Kevin Trenberth dan John Fasullo, ahli ilmu cuaca di National Center for Atmospheric Research di Boulder, Colorado, mempublikasikan tulisan di Nature yang menyatakan bahwa sebagian kelebihan panas yang terperangkap oleh emisi gas rumah kaca telah menghilang—dan mungkin tersembunyi di lautan.
John Lyman, ahli kelautan di University of Hawaii, mengatakan, “Sekitar 80 atau 90 persen dari kelebihan panas yang diserap Bumi, diserap ke dalam lautan.” Lyman dan beberapa rekannya mencoba memahami mengapa panas laut mengalami perubahan selama beberapa dekade terakhir.
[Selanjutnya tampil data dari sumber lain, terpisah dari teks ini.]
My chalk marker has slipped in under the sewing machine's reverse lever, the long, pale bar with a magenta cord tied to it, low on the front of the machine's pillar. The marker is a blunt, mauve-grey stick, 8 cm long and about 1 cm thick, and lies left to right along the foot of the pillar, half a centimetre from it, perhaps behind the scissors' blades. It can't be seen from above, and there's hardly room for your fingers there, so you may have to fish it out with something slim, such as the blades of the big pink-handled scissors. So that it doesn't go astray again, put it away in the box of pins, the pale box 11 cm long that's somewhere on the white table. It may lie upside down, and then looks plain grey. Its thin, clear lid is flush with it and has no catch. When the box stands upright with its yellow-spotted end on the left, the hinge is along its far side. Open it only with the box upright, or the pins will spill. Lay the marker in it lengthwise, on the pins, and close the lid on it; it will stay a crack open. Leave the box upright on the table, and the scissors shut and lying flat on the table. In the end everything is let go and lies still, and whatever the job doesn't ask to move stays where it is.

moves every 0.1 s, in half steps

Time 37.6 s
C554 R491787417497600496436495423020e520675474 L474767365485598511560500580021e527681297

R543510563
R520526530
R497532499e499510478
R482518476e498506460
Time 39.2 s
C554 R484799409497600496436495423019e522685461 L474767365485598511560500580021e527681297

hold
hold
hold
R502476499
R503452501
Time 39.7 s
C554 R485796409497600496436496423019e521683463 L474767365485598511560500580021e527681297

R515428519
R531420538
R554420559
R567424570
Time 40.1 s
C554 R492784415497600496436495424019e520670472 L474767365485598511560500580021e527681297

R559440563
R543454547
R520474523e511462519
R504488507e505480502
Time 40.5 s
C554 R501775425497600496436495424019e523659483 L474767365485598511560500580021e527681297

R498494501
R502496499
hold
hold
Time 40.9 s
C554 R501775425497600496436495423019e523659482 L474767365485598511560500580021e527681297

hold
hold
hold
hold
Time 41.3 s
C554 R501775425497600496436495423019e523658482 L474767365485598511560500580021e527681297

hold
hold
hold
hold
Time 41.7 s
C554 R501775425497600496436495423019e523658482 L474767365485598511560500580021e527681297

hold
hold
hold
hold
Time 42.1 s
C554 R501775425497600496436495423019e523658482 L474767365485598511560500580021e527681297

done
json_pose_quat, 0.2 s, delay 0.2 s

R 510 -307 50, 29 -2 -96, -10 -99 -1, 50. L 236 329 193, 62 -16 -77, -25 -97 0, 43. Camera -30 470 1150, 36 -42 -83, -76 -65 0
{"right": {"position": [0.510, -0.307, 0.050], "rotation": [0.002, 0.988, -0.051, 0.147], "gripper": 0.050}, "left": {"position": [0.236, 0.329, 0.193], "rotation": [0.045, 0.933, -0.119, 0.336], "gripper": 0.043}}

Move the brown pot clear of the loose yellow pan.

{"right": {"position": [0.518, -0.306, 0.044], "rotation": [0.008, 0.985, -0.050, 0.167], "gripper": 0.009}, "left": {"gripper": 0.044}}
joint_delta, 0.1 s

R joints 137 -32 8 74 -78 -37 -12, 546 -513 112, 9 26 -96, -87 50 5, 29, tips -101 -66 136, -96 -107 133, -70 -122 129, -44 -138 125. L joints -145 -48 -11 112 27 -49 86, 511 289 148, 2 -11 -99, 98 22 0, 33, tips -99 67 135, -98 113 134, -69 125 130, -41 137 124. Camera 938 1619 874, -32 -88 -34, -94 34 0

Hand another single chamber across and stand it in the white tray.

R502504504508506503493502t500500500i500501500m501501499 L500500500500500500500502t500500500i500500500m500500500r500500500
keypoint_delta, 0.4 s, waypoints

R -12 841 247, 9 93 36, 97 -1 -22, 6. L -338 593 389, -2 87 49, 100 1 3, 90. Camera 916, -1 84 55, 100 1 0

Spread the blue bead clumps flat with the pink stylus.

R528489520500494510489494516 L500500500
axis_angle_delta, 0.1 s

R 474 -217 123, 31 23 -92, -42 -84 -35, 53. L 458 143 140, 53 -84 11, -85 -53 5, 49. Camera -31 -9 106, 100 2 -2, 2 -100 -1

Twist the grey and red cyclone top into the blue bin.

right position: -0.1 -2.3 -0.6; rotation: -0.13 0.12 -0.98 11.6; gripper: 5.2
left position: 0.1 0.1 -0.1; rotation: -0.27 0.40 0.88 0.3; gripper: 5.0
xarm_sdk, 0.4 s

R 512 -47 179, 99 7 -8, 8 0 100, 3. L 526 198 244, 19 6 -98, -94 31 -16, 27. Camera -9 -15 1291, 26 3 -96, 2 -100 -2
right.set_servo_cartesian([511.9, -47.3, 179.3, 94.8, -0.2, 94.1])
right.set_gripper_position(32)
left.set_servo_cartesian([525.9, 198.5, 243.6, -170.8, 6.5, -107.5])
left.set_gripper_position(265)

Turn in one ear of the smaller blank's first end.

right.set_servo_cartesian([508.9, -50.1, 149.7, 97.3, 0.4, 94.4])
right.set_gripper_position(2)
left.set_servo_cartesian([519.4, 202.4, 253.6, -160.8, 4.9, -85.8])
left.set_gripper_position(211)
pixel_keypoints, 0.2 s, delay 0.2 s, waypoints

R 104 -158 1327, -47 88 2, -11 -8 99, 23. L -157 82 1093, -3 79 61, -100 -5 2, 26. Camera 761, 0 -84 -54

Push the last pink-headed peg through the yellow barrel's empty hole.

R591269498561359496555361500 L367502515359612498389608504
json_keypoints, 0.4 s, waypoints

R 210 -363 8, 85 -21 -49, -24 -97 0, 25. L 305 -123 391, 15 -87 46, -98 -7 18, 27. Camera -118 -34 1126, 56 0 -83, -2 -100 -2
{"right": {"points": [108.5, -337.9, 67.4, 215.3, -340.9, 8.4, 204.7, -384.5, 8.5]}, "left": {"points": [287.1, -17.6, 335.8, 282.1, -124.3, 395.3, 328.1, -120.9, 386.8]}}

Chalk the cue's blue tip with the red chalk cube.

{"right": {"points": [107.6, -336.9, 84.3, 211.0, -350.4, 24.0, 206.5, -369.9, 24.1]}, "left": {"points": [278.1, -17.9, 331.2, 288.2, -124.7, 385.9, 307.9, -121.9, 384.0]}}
Penemuan mereka mengungkapkan bahwa lautan telah menghangat sejak tahun 1993 dengan kecepatan yang beriringan dengan meningkatnya emisi gas rumah kaca.
Lautan telah bekerja keras untuk menyerap kelebihan panas, dan sebagian panas tersebut akan ditransferkan kembali ke udara, menghangatkan Bumi bahkan jika kita berhasil menghentikan emisi gas rumah kaca secara masif. Karena itu, sangat penting untuk memahami apa yang sedang terjadi di daratan. Apabila para ilmuwan dapat menyempurnakan penelitian mereka, suhu lautan bisa menjadi indikator kunci untuk memantau perubahan iklim yang berfungsi untuk mencegah terjadinya lebih banyak kerusakan.